会社のホームページをつくってほしいという依頼のヒアリングをしていて、そういえばロゴがないからロゴもつくってください、みたいに広がったり、新しい商品のネーミング提案からご依頼いただいたり、デザイン単体以外にも幅広くご相談をいただくことが多いです。

-お仕事をするうえで気をつけているのはどんなことですか?

鶴見さん
まずは相手の話をよく聞くことですね。
デザイナーに発注するのは初めてというお客様も多いので、こちらからいろいろ質問して案件の整理をすることで、よりよい提案ができるように心がけています。

普段から、人と話すときには自然と聞き役に回ることが多いんですよ。
お客様からも「鶴見さんには相談しやすいです」と言っていただくことが多くて、そこは自分の長所なのかな、と感じています。

-たしかに、鶴見さんには相談しやすいです!

鶴見さん
ありがとうございます(笑)。
しっかりヒアリングしたうえで、次はとにかく勉強します。
その企業やサービスのことを調べたり、同業他社の制作物をリサーチしたり。
常にいい意味での素人意識を持つようにしています。


こうした姿勢が評価していただけているのか、おかげさまでお客様の7割以上は、リピーターとしておつきあいが続いています。

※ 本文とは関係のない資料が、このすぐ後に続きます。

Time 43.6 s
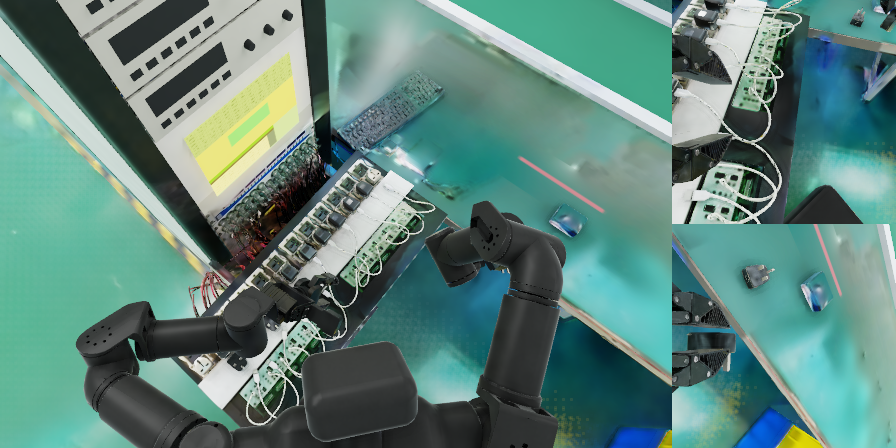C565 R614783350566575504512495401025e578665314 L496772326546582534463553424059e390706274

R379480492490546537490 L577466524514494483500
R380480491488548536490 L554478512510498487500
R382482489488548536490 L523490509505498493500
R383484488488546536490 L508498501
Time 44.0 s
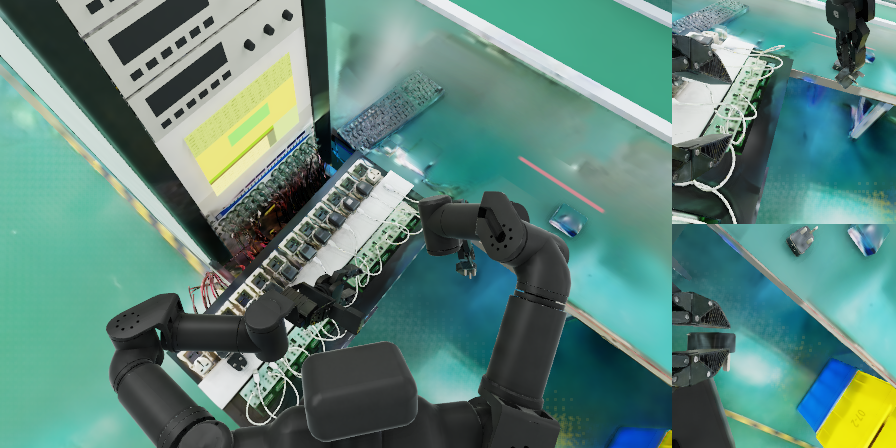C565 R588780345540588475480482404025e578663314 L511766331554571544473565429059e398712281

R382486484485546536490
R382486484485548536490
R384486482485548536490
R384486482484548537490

▼鶴見さんのデザインプロダクション SpearMint[スペアミント]の制作事例

強い目的があったからフリーランスになれた

-フリーランスとして活躍するためにはどんなことが必要だと思いますか?

鶴見さん
私の場合は、地元に帰りたいという目的がはっきりしていたから独立できたと思っています。
地元には、印刷会社はあるけれどデザイン会社はない。
でもせっかくデザイナーとして頑張ってきたんだからデザイナーとして生きていきたいと思ったときに、だったら自分でやるしかない、と。

もしその目的がなかったら、今でも東京で会社員をしていたと思います。
私はもともと独立意識や名誉欲はあまり持っていませんし、安定は大切ですしね。

一方で、フリーランスとして働き始めて強く感じるのは、人とのご縁の大切さです。
地元でデザインを頑張ろうという決意を持って仕事をしていると、自然と地元の方が応援してくださるんです。

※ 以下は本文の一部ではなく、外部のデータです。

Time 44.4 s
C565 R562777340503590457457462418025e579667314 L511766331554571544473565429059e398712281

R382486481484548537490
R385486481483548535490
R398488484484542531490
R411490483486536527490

独立当初は東京の会社から仕事をもらおうと目論んでいたのですが、蓋を開けてみたら東京の仕事はほとんどなく、地元や周辺の市町村の仕事が中心になっています。

-今、課題に思われていることはありますか?

鶴見さん
地元に帰るという目的は達成できたので、次の目標である事務所の設立に向けて、どんなふうに進んでいこうかという課題設定の部分ですね。

会社にするのであれば、売り上げやそれに応じた運営の形を考える必要がありますし、これまではひとりで気楽にやっていましたが、人を雇うのであればさまざまな手続きをしなければいけません。

実は今、制作時間があまり取れていないんです。
打ち合わせやメールでのやりとり、税務署での手続きなどやることが多くて、「今日は制作できなかったな」という日も結構あります。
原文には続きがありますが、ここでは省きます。